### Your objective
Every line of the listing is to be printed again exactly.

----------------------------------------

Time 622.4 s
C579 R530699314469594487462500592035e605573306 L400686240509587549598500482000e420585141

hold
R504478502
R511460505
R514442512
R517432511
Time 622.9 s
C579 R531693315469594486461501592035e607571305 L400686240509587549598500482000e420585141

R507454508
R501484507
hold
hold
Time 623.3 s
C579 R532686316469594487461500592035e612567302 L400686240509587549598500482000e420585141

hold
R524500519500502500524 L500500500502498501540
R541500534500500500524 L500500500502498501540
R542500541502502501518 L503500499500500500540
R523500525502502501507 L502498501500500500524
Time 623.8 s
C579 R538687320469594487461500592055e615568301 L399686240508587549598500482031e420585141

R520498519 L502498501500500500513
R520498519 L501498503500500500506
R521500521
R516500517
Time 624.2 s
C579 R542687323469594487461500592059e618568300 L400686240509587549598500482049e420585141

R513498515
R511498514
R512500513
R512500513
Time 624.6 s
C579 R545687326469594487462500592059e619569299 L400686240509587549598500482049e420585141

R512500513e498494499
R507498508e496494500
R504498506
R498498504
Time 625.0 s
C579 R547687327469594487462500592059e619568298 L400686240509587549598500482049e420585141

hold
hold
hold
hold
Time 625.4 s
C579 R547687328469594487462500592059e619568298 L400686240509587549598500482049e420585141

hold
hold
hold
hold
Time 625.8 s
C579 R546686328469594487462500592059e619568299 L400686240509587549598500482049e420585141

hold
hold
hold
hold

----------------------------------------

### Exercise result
Time 622.4 s
C579 R530699314469594487462500592035e605573306 L400686240509587549598500482000e420585141

hold
R504478502
R511460505
R514442512
R517432511
Time 622.9 s
C579 R531693315469594486461501592035e607571305 L400686240509587549598500482000e420585141

R507454508
R501484507
hold
hold
Time 623.3 s
C579 R532686316469594487461500592035e612567302 L400686240509587549598500482000e420585141

hold
R524500519500502500524 L500500500502498501540
R541500534500500500524 L500500500502498501540
R542500541502502501518 L503500499500500500540
R523500525502502501507 L502498501500500500524
Time 623.8 s
C579 R538687320469594487461500592055e615568301 L399686240508587549598500482031e420585141

R520498519 L502498501500500500513
R520498519 L501498503500500500506
R521500521
R516500517
Time 624.2 s
C579 R542687323469594487461500592059e618568300 L400686240509587549598500482049e420585141

R513498515
R511498514
R512500513
R512500513
Time 624.6 s
C579 R545687326469594487462500592059e619569299 L400686240509587549598500482049e420585141

R512500513e498494499
R507498508e496494500
R504498506
R498498504
Time 625.0 s
C579 R547687327469594487462500592059e619568298 L400686240509587549598500482049e420585141

hold
hold
hold
hold
Time 625.4 s
C579 R547687328469594487462500592059e619568298 L400686240509587549598500482049e420585141

hold
hold
hold
hold
Time 625.8 s
C579 R546686328469594487462500592059e619568299 L400686240509587549598500482049e420585141

hold
hold
hold
hold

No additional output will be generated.